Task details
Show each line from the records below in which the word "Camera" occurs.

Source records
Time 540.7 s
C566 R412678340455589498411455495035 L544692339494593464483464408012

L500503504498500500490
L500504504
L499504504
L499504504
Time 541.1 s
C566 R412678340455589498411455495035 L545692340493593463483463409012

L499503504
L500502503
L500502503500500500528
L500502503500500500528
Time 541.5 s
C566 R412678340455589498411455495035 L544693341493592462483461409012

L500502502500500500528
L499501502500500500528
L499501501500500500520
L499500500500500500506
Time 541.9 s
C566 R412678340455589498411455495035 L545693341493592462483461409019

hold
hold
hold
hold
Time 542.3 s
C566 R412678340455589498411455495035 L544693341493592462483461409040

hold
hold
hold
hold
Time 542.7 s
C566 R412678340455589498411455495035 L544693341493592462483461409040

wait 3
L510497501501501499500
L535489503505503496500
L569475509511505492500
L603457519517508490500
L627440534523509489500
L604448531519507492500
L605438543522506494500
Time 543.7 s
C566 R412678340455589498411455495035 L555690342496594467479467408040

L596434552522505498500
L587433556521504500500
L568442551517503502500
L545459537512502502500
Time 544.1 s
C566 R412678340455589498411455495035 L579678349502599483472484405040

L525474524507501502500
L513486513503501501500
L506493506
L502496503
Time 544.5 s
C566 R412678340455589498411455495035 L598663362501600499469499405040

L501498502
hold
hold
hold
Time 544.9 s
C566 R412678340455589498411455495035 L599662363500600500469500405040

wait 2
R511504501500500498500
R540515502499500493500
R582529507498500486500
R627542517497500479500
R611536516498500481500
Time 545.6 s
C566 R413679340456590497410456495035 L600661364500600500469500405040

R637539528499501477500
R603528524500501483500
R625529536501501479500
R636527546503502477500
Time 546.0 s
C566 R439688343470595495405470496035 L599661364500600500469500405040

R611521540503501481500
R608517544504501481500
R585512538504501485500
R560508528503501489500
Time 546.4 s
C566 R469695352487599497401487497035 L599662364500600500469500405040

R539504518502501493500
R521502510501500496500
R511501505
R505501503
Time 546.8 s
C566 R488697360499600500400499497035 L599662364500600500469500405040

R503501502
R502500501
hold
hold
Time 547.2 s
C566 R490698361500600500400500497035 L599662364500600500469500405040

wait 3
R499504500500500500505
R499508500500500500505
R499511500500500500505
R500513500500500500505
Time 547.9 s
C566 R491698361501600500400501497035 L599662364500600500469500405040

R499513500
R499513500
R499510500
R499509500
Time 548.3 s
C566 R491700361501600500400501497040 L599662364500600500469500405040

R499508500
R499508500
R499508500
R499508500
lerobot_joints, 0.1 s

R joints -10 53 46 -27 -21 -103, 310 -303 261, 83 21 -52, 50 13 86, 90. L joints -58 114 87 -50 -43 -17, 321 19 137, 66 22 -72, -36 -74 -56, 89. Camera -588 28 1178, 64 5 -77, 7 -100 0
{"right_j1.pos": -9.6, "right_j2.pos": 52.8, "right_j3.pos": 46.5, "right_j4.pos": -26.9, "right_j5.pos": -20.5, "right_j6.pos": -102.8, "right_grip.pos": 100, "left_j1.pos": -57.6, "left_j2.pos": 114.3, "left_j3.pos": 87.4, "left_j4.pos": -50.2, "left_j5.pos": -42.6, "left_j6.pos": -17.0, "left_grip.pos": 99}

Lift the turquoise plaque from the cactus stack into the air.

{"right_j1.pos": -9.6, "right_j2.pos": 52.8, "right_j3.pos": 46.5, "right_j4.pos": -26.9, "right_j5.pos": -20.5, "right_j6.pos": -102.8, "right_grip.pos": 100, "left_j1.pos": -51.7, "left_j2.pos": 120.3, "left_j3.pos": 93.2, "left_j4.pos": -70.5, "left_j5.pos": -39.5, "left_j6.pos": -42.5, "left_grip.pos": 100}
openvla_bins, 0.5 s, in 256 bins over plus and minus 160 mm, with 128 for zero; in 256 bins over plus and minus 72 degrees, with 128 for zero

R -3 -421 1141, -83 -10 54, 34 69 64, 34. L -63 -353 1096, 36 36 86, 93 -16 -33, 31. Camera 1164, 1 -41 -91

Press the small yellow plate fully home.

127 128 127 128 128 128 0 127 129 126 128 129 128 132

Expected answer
R joints -10 53 46 -27 -21 -103, 310 -303 261, 83 21 -52, 50 13 86, 90. L joints -58 114 87 -50 -43 -17, 321 19 137, 66 22 -72, -36 -74 -56, 89. Camera -588 28 1178, 64 5 -77, 7 -100 0
R -3 -421 1141, -83 -10 54, 34 69 64, 34. L -63 -353 1096, 36 36 86, 93 -16 -33, 31. Camera 1164, 1 -41 -91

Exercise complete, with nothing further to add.